String 2-Covers with No Length Restrictions
Itai Boneh, Shay Golan, Arseny Shur
TL;DR
The paper addresses the general 2-cover problem for strings, extending prior work on balanced 2-covers to arbitrary substring pairs. It introduces a geometric reformulation that maps the coverage condition to low- and high-dimensional range queries, enabling near-linear time algorithms for reporting all 2-covers up to a length bound, computing the shortest 2-cover, and building a 2-cover oracle. Central innovations include a core-set decomposition separating non-highly periodic from highly periodic substrings, a 2CNF-based range data structure to test cover predicates, and a free-points reporting framework to efficiently enumerate core covers before extending them via periodicity-aware operations. The results yield practical near-linear-time solutions with provable bounds: All_2-covers(S,m) in $ ilde{O}(n + \text{Output})$, Shortest_2-cover(S) in $ ilde{O}(n)$, and 2-cover_Oracle(S) in $ ilde{O}(n)$ preprocessing with $O(\log^3 n)$ query time. Together, these contributions advance the algorithmic toolkit for string covers, enabling scalable analysis and reporting of 2-covers in large strings and enabling practical use in search, indexing, and context-aware string processing.
Abstract
A $λ$-cover of a string $S$ is a set of strings $\{C_i\}_1^λ$ such that every index in $S$ is contained in an occurrence of at least one string $C_i$. The existence of a $1$-cover defines a well-known class of quasi-periodic strings. Quasi-periodicity can be decided in linear time, and all $1$-covers of a string can be reported in linear time plus the size of the output. Since in general it is NP-complete to decide whether a string has a $λ$-cover, the natural next step is the development of efficient algorithms for $2$-covers.
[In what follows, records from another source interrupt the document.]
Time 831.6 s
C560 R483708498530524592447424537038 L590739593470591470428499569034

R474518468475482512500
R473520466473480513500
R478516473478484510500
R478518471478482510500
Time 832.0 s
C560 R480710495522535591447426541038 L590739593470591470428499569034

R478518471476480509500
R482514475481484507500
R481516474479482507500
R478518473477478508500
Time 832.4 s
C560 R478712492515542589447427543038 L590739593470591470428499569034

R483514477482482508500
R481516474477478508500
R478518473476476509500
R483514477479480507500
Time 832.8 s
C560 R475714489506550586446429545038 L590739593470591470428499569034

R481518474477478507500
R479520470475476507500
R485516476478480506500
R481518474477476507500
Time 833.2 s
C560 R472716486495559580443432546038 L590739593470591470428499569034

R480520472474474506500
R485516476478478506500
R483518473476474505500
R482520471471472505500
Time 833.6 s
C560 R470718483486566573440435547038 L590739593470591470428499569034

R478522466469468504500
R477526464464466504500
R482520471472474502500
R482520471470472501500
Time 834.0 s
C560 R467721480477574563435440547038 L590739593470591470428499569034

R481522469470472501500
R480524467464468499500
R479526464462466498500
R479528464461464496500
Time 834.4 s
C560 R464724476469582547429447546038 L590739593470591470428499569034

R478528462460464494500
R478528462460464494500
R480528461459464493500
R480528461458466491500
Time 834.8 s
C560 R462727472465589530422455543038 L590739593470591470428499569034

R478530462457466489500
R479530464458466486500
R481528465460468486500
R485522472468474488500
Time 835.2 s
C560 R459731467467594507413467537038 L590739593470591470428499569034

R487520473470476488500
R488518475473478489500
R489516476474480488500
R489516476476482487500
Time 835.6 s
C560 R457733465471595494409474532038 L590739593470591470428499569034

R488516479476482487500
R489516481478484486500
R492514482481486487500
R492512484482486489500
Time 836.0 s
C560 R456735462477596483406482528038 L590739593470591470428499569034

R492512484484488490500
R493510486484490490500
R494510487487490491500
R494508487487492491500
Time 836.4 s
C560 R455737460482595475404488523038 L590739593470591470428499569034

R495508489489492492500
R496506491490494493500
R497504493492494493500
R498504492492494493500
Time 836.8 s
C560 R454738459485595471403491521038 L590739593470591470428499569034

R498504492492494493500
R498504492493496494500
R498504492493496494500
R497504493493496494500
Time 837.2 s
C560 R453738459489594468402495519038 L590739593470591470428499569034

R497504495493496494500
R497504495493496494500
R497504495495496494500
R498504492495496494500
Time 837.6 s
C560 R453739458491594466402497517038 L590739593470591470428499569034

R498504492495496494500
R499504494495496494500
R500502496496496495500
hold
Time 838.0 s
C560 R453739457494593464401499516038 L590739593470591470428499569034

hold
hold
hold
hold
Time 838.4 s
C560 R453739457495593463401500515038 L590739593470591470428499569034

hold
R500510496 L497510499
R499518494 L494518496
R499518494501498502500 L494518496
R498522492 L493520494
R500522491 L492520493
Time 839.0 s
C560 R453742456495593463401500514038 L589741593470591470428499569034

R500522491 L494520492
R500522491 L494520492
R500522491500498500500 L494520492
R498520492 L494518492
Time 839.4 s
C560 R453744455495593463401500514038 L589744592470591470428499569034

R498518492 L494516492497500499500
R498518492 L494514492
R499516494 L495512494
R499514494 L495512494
Radoszewski and Straszyński [ESA 2020] analysed the particular case where the strings in a $2$-cover must be of the same length. They provided an algorithm that reports all such $2$-covers of $S$ in time near-linear in $|S|$ and in the size of the output. In this work, we consider $2$-covers in full generality. Since every length-$n$ string has $Ω(n^2)$ trivial $2$-covers (every prefix and suffix of total length at least $n$ constitute such a $2$-cover), we state the reporting problem as follows: given a string $S$ and a number $m$, report all $2$-covers $\{C_1,C_2\}$ of $S$ with length $|C_1|+|C_2|$ upper bounded by $m$. We present an $\tilde{O}(n + Output)$ time algorithm solving this problem, with Output being the size of the output. This algorithm admits a simpler modification that finds a $2$-cover of minimum length. We also provide an $\tilde{O}(n)$ time construction of a $2$-cover oracle which, given two substrings $C_1,C_2$ of $S$, reports in poly-logarithmic time whether $\{C_1,C_2\}$ is a $2$-cover of $S$.